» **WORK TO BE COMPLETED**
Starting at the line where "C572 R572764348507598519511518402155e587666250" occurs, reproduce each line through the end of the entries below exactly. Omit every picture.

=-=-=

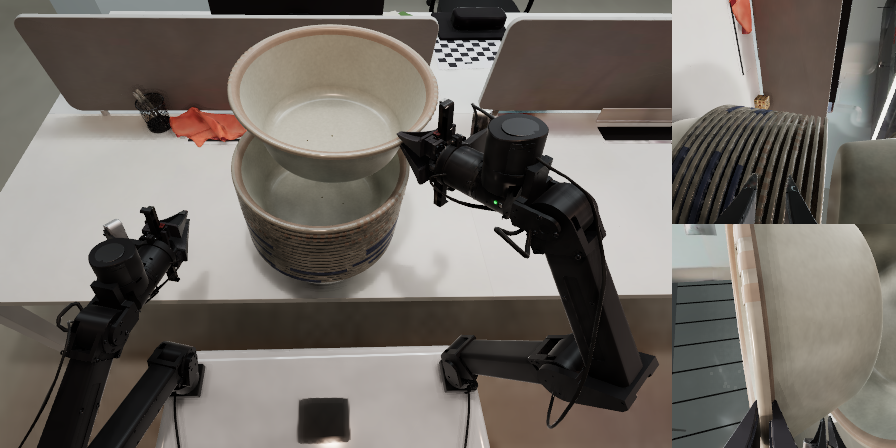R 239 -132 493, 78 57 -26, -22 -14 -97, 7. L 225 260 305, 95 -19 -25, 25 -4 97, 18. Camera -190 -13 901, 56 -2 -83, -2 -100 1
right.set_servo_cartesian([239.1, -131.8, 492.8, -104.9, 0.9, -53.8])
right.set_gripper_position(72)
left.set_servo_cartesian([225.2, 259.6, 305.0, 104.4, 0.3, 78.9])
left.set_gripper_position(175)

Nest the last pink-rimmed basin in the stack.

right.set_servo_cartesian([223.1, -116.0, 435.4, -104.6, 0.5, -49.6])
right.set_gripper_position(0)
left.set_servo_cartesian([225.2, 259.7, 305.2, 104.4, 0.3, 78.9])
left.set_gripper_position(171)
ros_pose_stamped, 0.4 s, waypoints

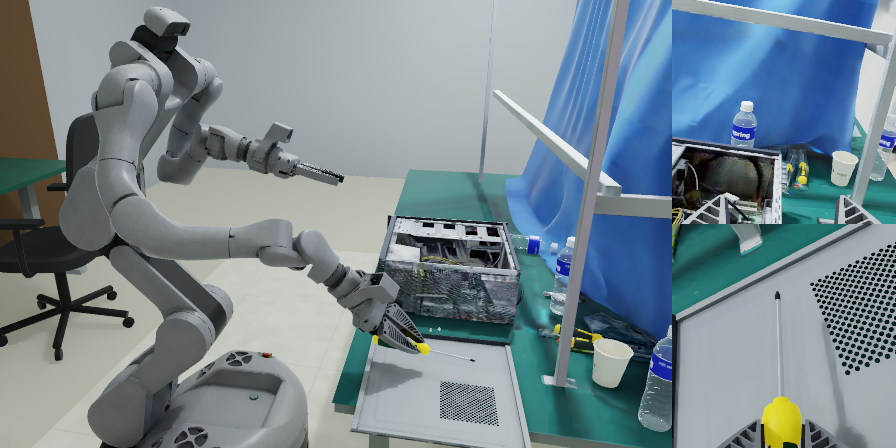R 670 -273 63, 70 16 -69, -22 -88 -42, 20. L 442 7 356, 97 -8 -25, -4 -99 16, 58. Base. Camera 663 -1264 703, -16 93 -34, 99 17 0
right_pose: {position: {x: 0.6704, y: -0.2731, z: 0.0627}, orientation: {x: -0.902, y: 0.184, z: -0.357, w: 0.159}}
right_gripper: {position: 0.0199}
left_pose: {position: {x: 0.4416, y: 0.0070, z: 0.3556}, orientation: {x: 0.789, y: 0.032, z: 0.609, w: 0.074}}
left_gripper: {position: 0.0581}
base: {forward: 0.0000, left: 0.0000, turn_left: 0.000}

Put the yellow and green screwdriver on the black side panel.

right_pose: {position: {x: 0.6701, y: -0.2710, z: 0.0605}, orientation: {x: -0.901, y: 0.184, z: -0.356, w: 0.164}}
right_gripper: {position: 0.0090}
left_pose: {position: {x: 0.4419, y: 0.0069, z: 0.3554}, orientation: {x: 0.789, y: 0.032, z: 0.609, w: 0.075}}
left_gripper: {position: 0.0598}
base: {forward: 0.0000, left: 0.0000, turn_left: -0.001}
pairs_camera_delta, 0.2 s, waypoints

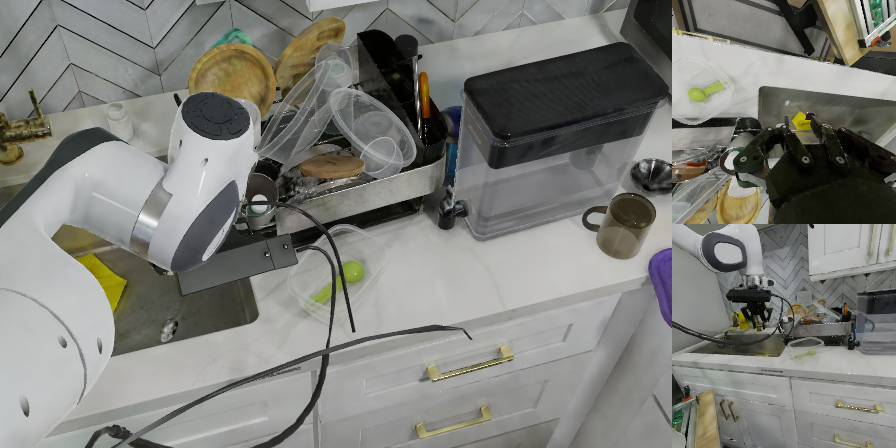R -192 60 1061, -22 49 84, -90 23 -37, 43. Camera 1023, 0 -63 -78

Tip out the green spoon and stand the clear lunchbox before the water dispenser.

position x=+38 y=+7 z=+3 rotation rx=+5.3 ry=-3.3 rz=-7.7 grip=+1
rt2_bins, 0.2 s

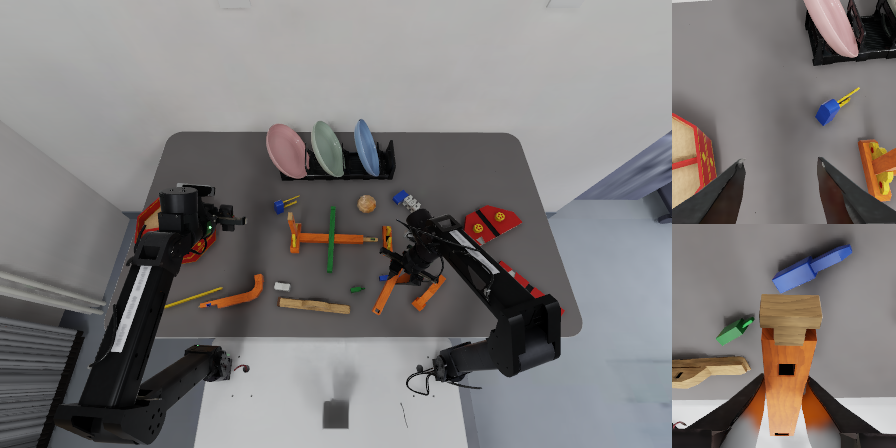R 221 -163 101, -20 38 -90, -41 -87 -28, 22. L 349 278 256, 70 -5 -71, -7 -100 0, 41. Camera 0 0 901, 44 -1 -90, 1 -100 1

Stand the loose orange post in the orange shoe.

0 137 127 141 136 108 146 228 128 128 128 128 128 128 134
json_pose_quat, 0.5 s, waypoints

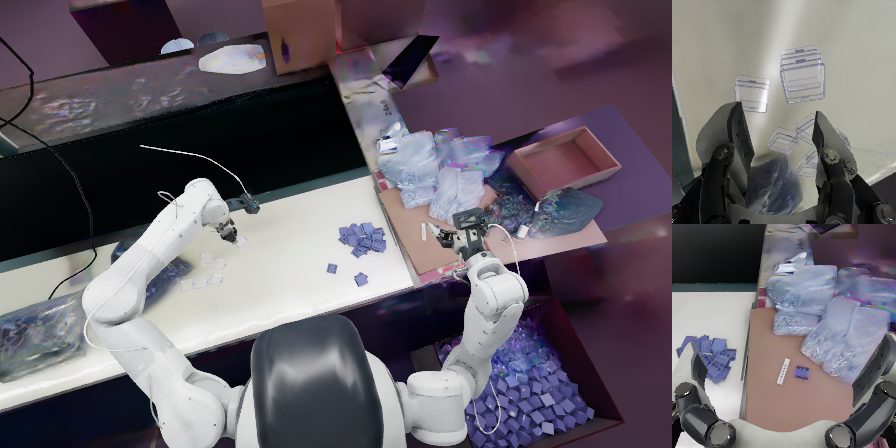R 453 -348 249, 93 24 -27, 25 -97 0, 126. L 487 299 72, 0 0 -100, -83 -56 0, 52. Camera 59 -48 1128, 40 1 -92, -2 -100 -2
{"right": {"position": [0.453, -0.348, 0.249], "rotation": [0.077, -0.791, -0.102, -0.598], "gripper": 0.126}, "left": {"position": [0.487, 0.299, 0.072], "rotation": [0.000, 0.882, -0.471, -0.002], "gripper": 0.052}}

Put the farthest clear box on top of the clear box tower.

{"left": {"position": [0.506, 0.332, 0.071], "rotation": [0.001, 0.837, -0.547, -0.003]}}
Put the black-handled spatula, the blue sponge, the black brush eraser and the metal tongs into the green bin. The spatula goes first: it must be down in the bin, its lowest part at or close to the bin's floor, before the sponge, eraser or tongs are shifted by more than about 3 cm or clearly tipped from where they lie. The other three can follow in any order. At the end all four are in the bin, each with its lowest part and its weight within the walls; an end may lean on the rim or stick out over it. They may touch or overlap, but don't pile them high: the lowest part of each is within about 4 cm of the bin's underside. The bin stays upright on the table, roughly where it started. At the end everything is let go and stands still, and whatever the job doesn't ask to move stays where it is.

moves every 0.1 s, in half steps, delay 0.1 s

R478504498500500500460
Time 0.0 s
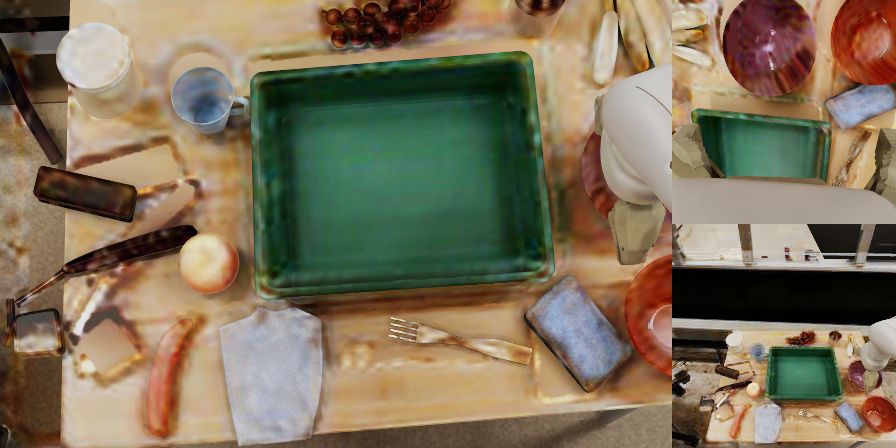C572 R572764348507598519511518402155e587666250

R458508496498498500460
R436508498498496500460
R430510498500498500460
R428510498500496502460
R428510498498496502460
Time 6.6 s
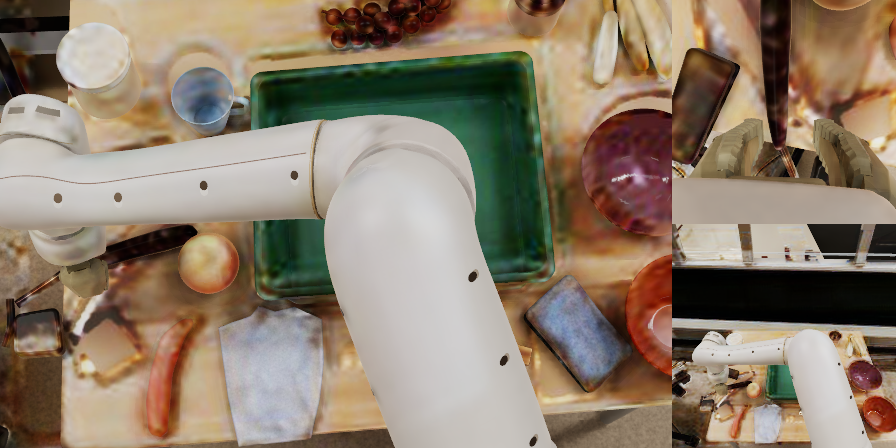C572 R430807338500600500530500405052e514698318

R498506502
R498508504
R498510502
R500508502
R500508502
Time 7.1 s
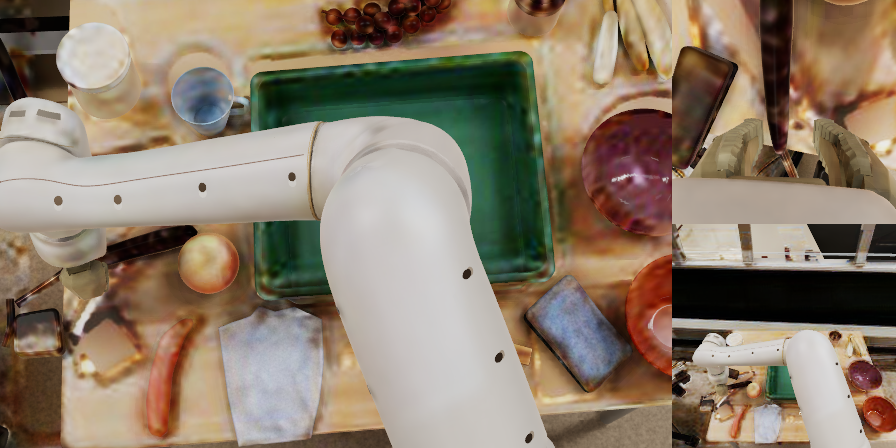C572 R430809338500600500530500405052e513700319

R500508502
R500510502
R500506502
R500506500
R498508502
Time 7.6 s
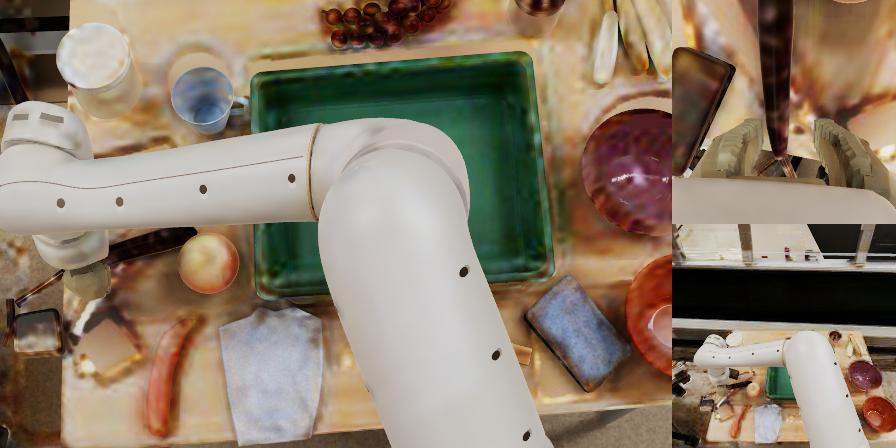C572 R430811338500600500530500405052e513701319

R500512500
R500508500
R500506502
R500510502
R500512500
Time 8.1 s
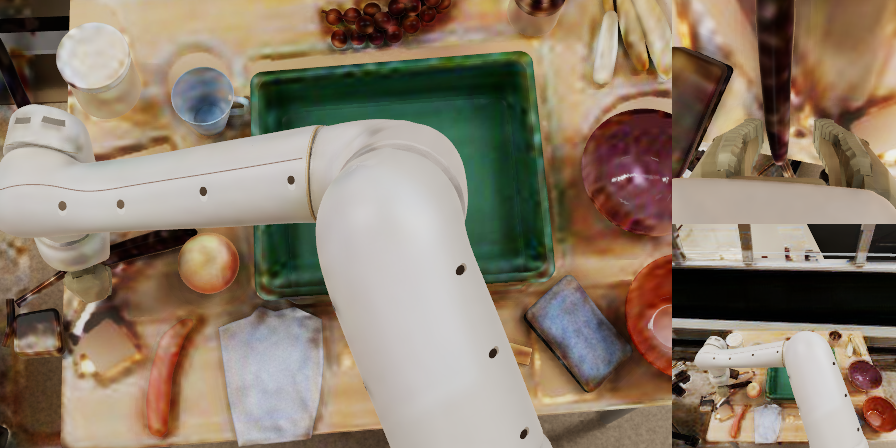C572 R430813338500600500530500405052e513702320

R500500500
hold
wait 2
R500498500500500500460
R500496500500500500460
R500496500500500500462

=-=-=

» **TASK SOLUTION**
C572 R572764348507598519511518402155e587666250

R458508496498498500460
R436508498498496500460
R430510498500498500460
R428510498500496502460
R428510498498496502460
Time 6.6 s
C572 R430807338500600500530500405052e514698318

R498506502
R498508504
R498510502
R500508502
R500508502
Time 7.1 s
C572 R430809338500600500530500405052e513700319

R500508502
R500510502
R500506502
R500506500
R498508502
Time 7.6 s
C572 R430811338500600500530500405052e513701319

R500512500
R500508500
R500506502
R500510502
R500512500
Time 8.1 s
C572 R430813338500600500530500405052e513702320

R500500500
hold
wait 2
R500498500500500500460
R500496500500500500460
R500496500500500500462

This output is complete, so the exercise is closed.